“Then you learn,” she says simply. “That’s what love’s for.”
Love. The word lands heavy and soft, like the first drop before rain.
By dusk, I’m already driving toward the lighthouse.
The road curls around the bay, the sky melting into golds and bruised purples. The water mirrors it all, endless and calm. My pulse isn’t calm. It’s a storm that’s been waiting for somewhere to land.
When I park, the light from her apartment window already sweeps across the horizon—steady, rhythmic, patient. Just like when the beam from the lighthouse guided sailors. The first time I saw that beam as a kid, I thought it was magic. Now I know better. It’s work. It’s care. It’s someone remembering to keep the light on for people who can’t yet see the shore.
The door’s open. I knock anyway.
“Crew?” Her voice floats from the back room.
“Yeah.”
She appears in the doorway, hair loose, cheeks flushed from whatever she’s been doing. She’s barefoot, wearing an oversized gray sweater that hangs just off one shoulder. My heartbeat does something reckless.
“You hungry?” she asks.
“I’m always hungry.”
She tilts her head, nodding toward the small kitchen. “Good, because I cooked enough pasta for a small village.”

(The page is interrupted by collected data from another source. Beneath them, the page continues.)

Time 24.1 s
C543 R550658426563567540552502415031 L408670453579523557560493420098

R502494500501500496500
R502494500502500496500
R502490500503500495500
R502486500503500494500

“Guess it’s your turn to feed the strays.”
Her smile curves slowly. “Dock?”
“Always.”
The dock hums beneath our feet, wood still warm from the day. The tide is low, gentle. The world smells like salt and garlic bread and the faint hint of rain carried in from somewhere far off. There is a small covered section off to the side, and she spreads a blanket, pours wine into mismatched mugs, and sits cross-legged, the sunset painting her in firelight.
I sit across from her, knees brushing hers. “You do this often?”

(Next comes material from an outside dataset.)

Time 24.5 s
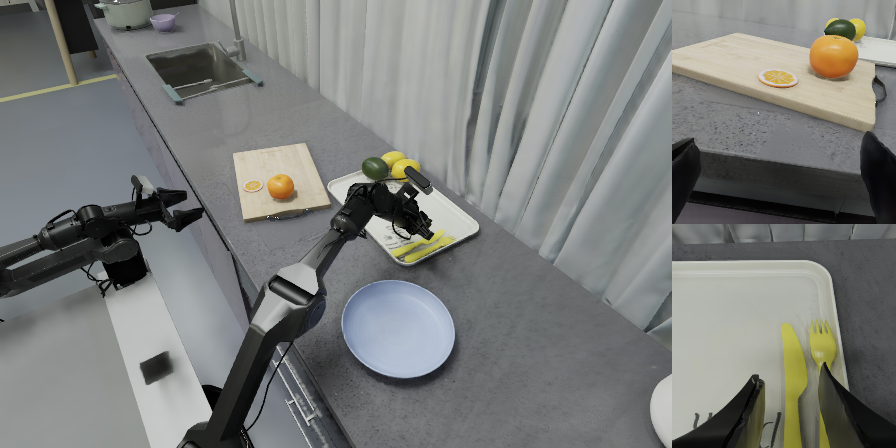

“Eat on docks with men who drive me crazy? Only on Thursdays.”
“Good. It’s Friday.”
Her laugh slips out before she can stop it. “You’re impossible.”
“Consistent.”
“Persistent,” she corrects.
“Accurate.”
She shakes her head, but her smile lingers. “You always do that.”
“What?”
“Make me laugh right when I’m trying to stay guarded.”

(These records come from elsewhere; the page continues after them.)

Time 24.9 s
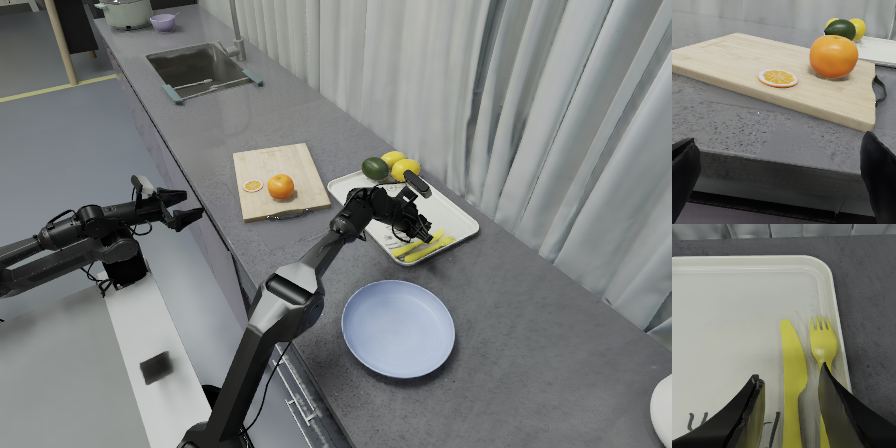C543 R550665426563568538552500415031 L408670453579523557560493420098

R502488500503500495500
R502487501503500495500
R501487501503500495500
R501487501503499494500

“Maybe that’s my defense mechanism.”
“Or your superpower.”
“Depends on the villain,” I say, and she laughs again, softer this time, like it’s just for me.
The food’s simple—pasta, vegetables, bread that crunches too loud—but it tastes better than any five-star meal I’ve ever had. Maybe it’s the company. Perhaps it’s the sound of her humming under her breath while she eats, or the way the wind catches the end of her hair and brushes it against my hand.